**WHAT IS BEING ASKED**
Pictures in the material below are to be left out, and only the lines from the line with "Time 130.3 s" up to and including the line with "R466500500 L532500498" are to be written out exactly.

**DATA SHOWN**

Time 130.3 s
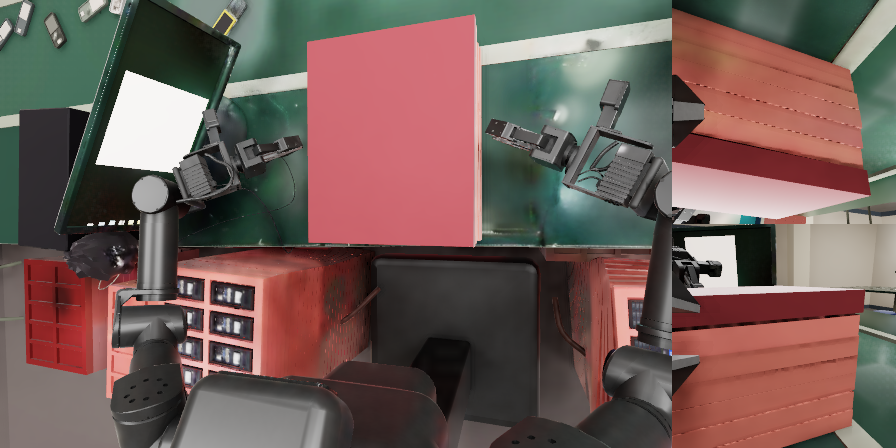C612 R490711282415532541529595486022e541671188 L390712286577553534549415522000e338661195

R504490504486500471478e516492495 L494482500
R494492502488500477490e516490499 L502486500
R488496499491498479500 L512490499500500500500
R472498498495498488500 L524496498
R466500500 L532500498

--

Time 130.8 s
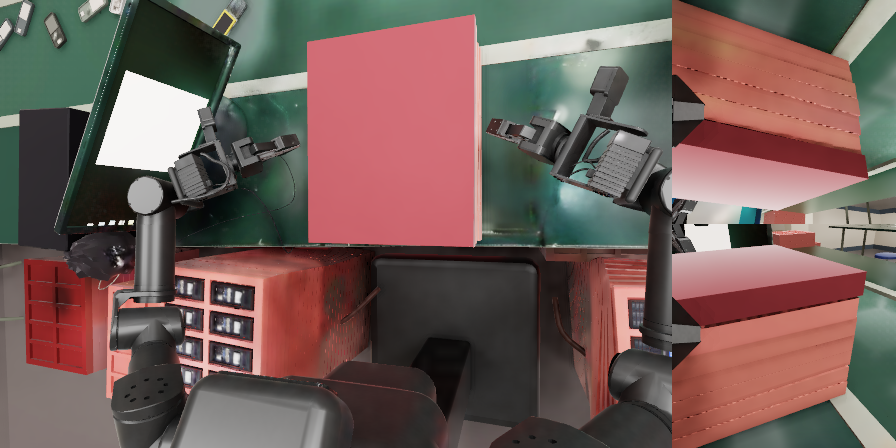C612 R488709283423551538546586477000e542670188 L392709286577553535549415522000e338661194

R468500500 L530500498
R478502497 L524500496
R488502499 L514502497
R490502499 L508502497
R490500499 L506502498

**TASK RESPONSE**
Time 130.3 s
C612 R490711282415532541529595486022e541671188 L390712286577553534549415522000e338661195

R504490504486500471478e516492495 L494482500
R494492502488500477490e516490499 L502486500
R488496499491498479500 L512490499500500500500
R472498498495498488500 L524496498
R466500500 L532500498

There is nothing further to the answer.